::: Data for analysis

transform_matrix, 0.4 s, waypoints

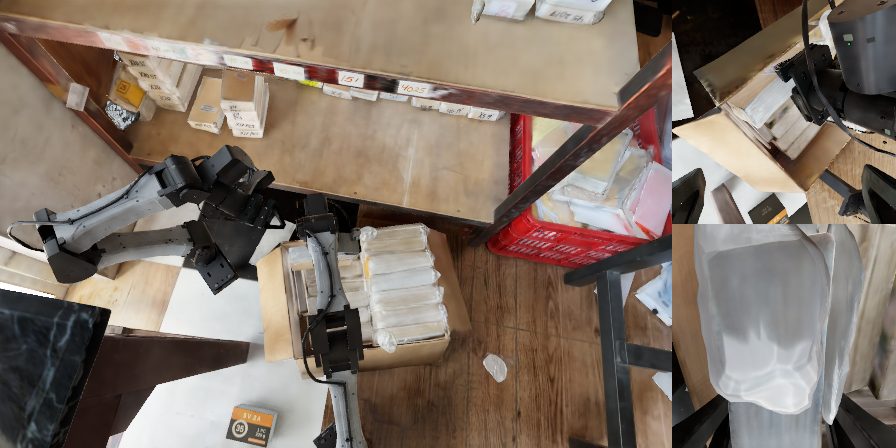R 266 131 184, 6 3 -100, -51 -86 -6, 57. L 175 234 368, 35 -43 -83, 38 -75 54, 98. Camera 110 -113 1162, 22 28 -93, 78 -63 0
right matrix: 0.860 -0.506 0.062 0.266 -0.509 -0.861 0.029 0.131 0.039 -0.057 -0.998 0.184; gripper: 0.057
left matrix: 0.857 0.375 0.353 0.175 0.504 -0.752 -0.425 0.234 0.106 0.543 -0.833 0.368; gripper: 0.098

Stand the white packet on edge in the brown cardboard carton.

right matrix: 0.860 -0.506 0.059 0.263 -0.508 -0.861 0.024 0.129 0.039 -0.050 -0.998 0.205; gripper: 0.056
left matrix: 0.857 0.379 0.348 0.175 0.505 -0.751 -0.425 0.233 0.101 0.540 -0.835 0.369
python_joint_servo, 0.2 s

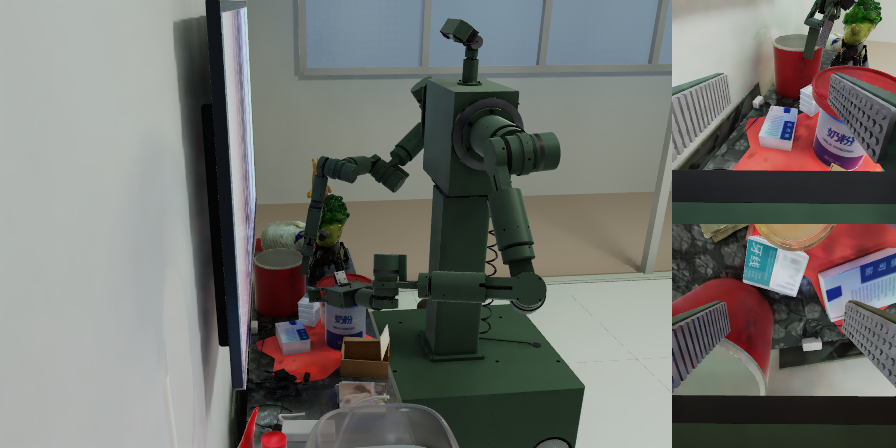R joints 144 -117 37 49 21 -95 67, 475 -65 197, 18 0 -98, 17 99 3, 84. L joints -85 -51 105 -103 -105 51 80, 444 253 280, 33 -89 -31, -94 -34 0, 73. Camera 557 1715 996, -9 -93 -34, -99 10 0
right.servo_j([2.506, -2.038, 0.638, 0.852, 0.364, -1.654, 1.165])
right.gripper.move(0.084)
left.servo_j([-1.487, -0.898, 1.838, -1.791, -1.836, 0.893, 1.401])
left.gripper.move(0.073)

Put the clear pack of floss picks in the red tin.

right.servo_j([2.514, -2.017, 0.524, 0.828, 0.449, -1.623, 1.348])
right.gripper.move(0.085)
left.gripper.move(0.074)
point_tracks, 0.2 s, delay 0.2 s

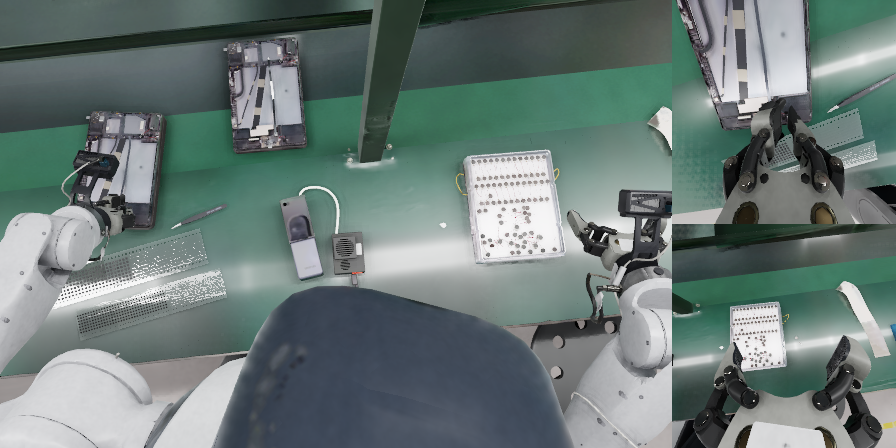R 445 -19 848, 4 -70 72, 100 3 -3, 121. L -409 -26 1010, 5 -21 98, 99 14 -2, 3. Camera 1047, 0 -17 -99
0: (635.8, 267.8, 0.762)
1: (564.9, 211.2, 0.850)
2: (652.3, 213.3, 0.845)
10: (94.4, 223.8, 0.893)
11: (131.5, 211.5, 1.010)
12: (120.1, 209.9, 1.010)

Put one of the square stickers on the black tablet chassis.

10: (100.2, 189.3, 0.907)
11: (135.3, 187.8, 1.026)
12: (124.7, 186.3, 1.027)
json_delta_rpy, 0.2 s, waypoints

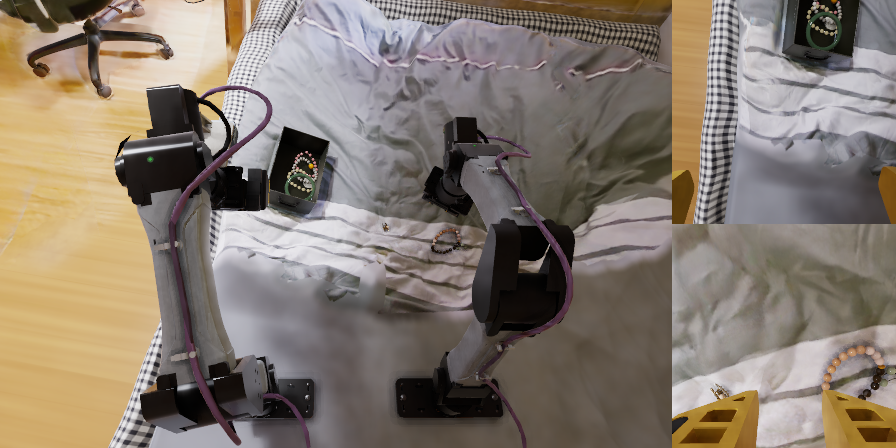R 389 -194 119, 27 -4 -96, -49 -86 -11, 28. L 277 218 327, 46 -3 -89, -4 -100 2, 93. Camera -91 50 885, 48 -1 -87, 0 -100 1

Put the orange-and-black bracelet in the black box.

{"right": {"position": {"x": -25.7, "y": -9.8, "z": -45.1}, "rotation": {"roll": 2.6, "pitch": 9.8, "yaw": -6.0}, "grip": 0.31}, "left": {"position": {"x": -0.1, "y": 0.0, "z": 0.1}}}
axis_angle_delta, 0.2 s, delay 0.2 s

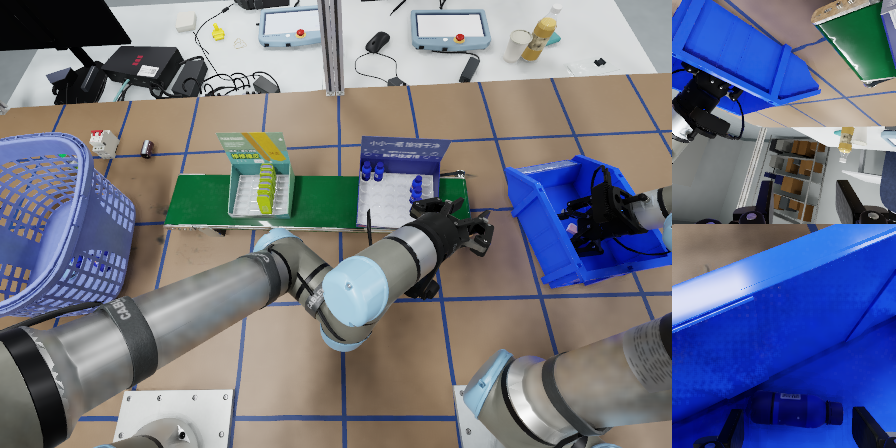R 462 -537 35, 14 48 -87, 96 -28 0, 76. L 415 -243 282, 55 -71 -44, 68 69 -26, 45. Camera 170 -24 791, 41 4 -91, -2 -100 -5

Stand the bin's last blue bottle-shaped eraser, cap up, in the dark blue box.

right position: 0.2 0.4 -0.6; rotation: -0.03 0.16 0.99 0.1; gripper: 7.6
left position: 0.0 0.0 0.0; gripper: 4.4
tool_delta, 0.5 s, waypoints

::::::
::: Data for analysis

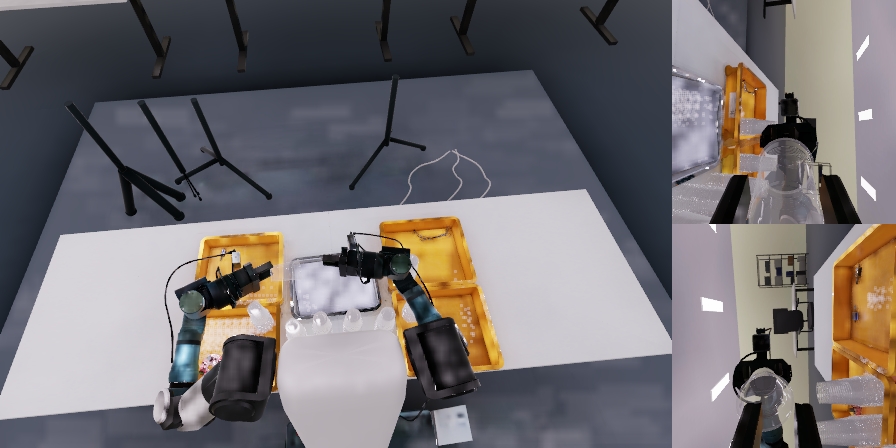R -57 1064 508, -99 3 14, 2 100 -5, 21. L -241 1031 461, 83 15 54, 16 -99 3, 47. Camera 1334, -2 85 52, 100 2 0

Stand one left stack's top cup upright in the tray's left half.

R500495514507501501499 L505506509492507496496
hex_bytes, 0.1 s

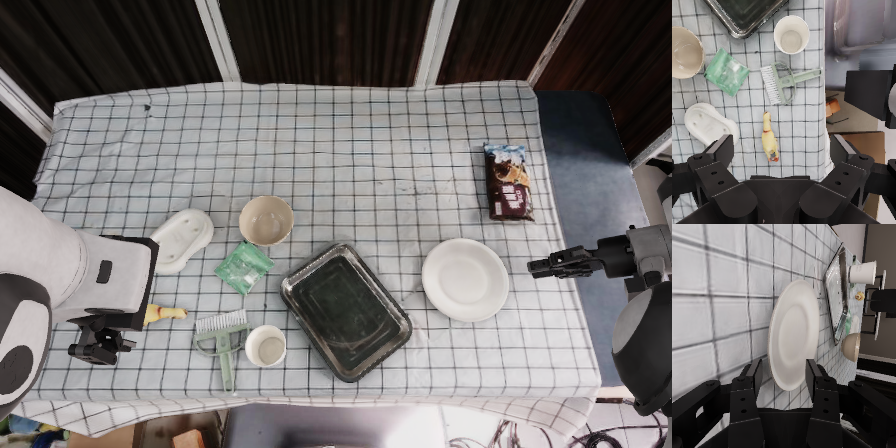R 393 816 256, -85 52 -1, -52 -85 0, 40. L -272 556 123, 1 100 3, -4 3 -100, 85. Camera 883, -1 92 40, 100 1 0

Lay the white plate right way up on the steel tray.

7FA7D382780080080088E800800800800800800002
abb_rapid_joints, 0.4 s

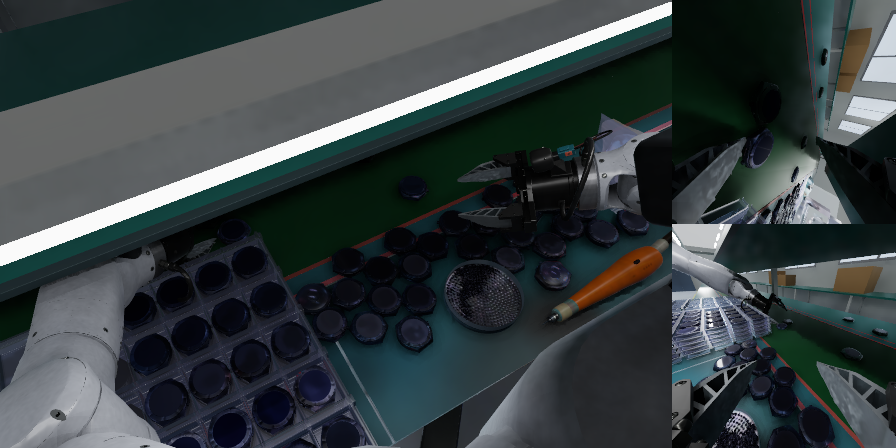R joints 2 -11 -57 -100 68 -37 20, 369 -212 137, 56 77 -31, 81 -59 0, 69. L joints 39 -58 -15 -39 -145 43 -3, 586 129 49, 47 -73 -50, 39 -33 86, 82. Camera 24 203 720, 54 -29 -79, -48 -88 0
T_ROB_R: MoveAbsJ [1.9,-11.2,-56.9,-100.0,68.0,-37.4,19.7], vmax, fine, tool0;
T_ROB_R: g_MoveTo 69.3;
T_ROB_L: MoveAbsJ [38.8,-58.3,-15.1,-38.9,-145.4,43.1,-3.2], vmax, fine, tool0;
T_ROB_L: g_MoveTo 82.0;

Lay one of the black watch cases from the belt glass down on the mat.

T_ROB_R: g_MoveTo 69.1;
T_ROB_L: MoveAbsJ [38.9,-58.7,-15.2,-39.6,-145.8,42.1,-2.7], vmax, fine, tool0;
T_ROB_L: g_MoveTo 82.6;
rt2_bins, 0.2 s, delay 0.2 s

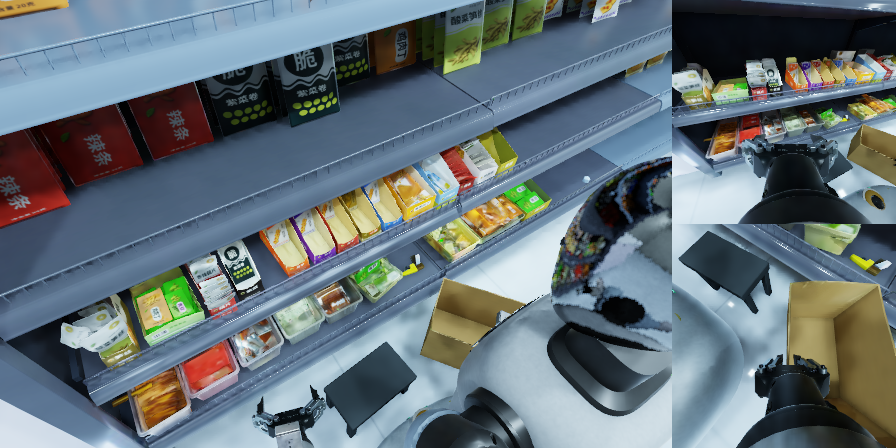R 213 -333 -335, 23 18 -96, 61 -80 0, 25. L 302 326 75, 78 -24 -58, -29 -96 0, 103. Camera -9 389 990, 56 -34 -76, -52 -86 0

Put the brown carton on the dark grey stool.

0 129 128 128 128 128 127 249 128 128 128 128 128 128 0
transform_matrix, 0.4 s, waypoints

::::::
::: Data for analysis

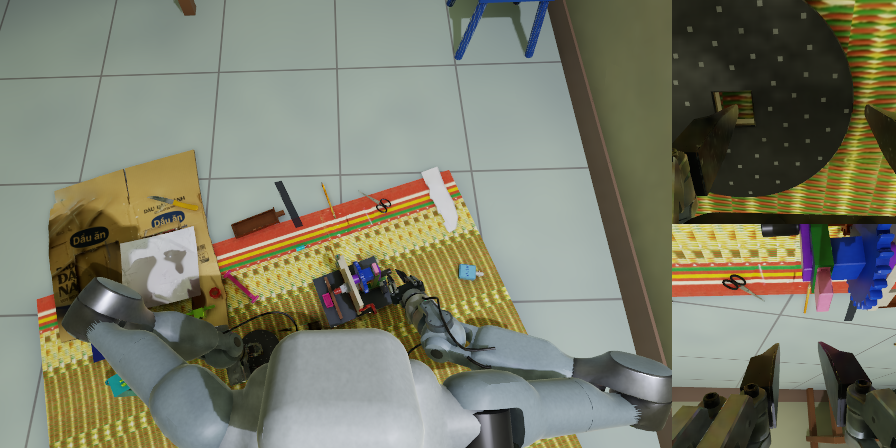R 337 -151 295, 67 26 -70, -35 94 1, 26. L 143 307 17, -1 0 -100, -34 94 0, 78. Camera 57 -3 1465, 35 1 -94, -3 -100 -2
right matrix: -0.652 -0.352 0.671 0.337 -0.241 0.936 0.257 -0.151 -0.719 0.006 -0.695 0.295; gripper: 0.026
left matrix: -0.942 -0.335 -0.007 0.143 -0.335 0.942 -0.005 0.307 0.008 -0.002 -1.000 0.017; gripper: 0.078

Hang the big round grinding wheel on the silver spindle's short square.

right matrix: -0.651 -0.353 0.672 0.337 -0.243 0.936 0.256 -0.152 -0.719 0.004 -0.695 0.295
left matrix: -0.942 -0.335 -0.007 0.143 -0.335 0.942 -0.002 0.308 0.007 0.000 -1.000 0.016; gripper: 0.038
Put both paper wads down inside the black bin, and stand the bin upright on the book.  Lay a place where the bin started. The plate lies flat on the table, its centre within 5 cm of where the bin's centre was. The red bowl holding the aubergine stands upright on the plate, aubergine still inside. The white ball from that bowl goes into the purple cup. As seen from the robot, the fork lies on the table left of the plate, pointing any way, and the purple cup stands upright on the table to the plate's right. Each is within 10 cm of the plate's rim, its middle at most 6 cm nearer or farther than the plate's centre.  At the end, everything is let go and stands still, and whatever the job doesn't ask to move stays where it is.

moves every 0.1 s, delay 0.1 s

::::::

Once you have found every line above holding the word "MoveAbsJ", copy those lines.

T_ROB_R: MoveAbsJ [1.9,-11.2,-56.9,-100.0,68.0,-37.4,19.7], vmax, fine, tool0;
T_ROB_L: MoveAbsJ [38.8,-58.3,-15.1,-38.9,-145.4,43.1,-3.2], vmax, fine, tool0;
T_ROB_L: MoveAbsJ [38.9,-58.7,-15.2,-39.6,-145.8,42.1,-2.7], vmax, fine, tool0;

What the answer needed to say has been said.